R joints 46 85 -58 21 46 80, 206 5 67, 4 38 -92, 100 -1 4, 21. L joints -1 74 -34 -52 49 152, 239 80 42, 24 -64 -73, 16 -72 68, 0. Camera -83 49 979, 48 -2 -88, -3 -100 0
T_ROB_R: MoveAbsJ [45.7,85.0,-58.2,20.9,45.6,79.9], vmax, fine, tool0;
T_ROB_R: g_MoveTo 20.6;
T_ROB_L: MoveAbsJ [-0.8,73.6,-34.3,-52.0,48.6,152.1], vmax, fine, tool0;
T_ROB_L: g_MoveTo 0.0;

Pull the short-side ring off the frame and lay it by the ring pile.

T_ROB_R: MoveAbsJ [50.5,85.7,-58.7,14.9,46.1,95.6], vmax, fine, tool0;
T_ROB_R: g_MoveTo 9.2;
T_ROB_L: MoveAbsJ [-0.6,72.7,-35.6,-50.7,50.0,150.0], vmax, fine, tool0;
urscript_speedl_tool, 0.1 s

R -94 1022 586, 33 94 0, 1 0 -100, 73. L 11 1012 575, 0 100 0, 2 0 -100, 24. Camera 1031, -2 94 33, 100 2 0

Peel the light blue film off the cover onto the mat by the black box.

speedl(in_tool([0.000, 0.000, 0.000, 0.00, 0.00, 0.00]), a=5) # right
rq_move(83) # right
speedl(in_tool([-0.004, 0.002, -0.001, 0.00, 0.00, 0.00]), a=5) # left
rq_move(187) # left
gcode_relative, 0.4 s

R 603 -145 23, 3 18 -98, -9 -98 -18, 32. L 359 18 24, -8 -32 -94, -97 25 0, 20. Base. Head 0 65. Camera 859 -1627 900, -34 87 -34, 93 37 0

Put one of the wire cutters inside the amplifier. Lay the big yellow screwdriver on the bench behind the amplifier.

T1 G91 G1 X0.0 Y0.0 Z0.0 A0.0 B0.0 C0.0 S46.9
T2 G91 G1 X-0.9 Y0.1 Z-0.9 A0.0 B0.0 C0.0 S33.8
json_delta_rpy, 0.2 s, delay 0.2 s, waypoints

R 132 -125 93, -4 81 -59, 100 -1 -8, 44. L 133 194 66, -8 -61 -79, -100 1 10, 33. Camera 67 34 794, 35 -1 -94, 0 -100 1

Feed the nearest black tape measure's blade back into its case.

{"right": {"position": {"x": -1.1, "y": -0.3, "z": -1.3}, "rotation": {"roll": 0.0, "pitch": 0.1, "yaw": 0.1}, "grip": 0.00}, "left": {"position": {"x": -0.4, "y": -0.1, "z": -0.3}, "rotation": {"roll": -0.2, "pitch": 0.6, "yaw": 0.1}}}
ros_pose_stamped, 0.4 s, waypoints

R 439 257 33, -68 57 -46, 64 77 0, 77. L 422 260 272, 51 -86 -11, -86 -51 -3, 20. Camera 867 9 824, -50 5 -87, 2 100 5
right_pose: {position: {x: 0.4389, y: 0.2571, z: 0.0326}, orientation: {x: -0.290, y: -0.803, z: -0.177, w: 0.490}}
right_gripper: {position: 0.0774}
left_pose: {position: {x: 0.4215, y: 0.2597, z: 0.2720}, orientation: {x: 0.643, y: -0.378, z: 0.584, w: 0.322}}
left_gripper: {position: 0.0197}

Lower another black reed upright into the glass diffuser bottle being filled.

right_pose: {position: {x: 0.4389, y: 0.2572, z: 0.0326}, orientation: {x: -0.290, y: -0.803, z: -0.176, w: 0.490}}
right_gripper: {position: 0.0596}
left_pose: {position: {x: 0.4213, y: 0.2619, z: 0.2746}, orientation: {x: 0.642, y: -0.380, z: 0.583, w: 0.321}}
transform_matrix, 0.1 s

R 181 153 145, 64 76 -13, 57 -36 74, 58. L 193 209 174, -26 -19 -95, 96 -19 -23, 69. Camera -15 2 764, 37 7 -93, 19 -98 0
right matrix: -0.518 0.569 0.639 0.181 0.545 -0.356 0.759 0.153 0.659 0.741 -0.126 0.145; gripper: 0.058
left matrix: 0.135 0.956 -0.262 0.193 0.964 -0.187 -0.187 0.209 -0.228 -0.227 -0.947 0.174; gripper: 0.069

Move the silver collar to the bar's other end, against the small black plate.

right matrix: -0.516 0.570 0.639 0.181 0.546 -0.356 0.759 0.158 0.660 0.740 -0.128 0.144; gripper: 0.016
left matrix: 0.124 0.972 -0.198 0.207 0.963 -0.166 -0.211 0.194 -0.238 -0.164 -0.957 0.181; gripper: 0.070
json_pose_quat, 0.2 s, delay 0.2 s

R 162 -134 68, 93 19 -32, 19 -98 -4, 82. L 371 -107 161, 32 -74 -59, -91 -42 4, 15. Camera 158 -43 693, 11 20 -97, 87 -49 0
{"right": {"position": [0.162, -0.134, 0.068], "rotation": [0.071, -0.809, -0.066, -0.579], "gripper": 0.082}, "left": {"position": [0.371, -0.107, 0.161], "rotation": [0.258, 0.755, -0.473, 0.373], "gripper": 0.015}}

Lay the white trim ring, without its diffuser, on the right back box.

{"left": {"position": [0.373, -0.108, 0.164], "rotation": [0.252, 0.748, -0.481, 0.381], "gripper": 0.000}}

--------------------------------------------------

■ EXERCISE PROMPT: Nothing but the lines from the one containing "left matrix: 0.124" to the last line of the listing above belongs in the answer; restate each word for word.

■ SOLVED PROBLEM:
left matrix: 0.124 0.972 -0.198 0.207 0.963 -0.166 -0.211 0.194 -0.238 -0.164 -0.957 0.181; gripper: 0.070
json_pose_quat, 0.2 s, delay 0.2 s

R 162 -134 68, 93 19 -32, 19 -98 -4, 82. L 371 -107 161, 32 -74 -59, -91 -42 4, 15. Camera 158 -43 693, 11 20 -97, 87 -49 0
{"right": {"position": [0.162, -0.134, 0.068], "rotation": [0.071, -0.809, -0.066, -0.579], "gripper": 0.082}, "left": {"position": [0.371, -0.107, 0.161], "rotation": [0.258, 0.755, -0.473, 0.373], "gripper": 0.015}}

Lay the white trim ring, without its diffuser, on the right back box.

{"left": {"position": [0.373, -0.108, 0.164], "rotation": [0.252, 0.748, -0.481, 0.381], "gripper": 0.000}}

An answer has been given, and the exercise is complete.